Author: Elmore Leonard
Published: 1961
Mood: If you like your Western fiction flat and uninspired like a tranquilizer dart to the neck.
Hombre put me to sleep every night for almost two weeks. Every time I picked it up, I fell asleep after reading just a couple of pages.
Then I started to get annoyed with myself for wasting two full weeks on a such a short book, and committed to plowing through the rest in three days. Thinking back on it now, to write this review, is making me sleepy all over again.
This is an extremely dull book on most levels. Most – not all. I’m not going to recommend reading it, so you’re welcome to stop right here and carry on with your life.
Hombre is the story of an unlikely and incompatible group of passengers on a stagecoach that gets robbed. They have to try to survive, and outlast the robbers as both sides run out of food and water.

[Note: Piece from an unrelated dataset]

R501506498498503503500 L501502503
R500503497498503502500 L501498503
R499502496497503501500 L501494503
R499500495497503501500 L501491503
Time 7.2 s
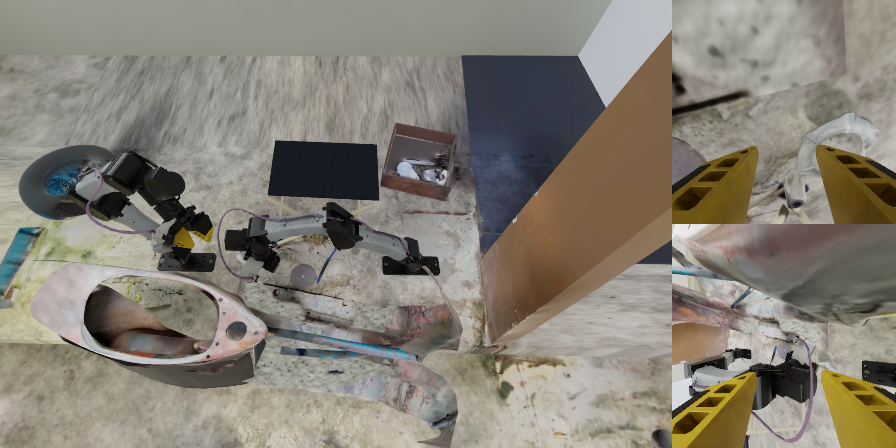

That sounds exciting – it’s not. The perspective is that of a young man who is some kind of assistant to the stage company owner. He was witness to the events before, during, and after the robbery, and he’s telling his account in a style like he’s talking to a newspaper reporter or sheriff.
You get flat, matter-of-fact dialogue, which Robert B. Parker made work wonderfully in Appaloosa but is just kind of lifeless in Hombre. Parker’s characters didn’t use many words, but the conversations were sharp and engaging, with ample passages of good storytelling between. There’s none of that here.

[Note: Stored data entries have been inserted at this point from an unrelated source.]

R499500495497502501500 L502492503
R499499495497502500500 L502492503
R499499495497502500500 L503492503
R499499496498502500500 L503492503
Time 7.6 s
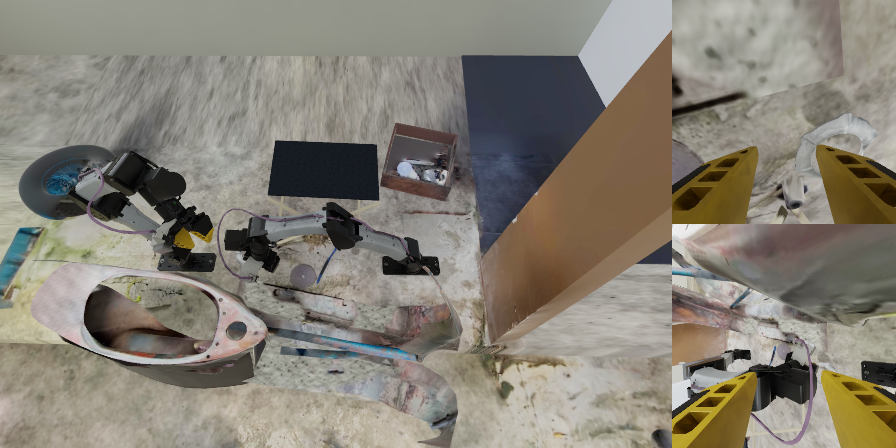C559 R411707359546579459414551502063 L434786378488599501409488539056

Hombre is also light on descriptions of the scenery. The young man carefully describes how people acted, the motions they took to do things, again, like he’s going on record about how the events went down. But there’s not much to set the rest of the scene.
At the end, the purpose of the narrative becomes clear: the man called Hombre, who was raised by the Apache people and lives as Apache, seemed cold and selfish but was actually a better person inside than everyone else. The people on the stage were guilty of judging a book by its cover, and also racist. The young man wants to correct all the versions of the story going around.
It’s a good point, don’t get me wrong. Hombre aka John Russell is the only remotely interesting character anyway, other than the young woman who survived being kidnapped by Apaches.
Yeah, that’s right – there’s a young woman with good reason to have lots of tension with a man she perceives to be like her kidnappers. But she’s a strong-willed gal who has tension with half of the other characters, so that arc is just one of many that barely spark and then go nowhere – until the last couple of chapters, when you’re already too bored to care.
There IS a lot of action in the final chapters. The second half of the book is a standoff, and it would probably translate well to the screen. Hombre did get made into a 1967 Paul Newman Western.
Actually, and I feel weird saying this, the whole thing would be better as a movie. You’d get to SEE the action, scenery, and people instead of reading about them from the young man’s narrow perspective.
I ordered Hombre while seeking well-known Western paperback authors that WEREN’T Louis L’Amour. I’d just finished all 17 volumes of The Sacketts series, and was more than ready for a fresh voice, but still in a skinny little book that asked nothing of my brain.
I remembered seeing Elmore Leonard among the Westerns in my past life working at a library, and I enjoyed his mysteries like Get Shorty and Cuba Libre. Leonard also wrote 3:10 to Yuma and Last Stand at Sabre River, both of which were made into awesome movies. I have no f*cking idea why I didn’t pick one of those books instead.
Hombre is better than L’Amour’s worst Sackett novels, but it’s still basically a paperback tranquilizer. It would be good high school learning material, like maybe a mandatory read for eighth grade English. That’s about it.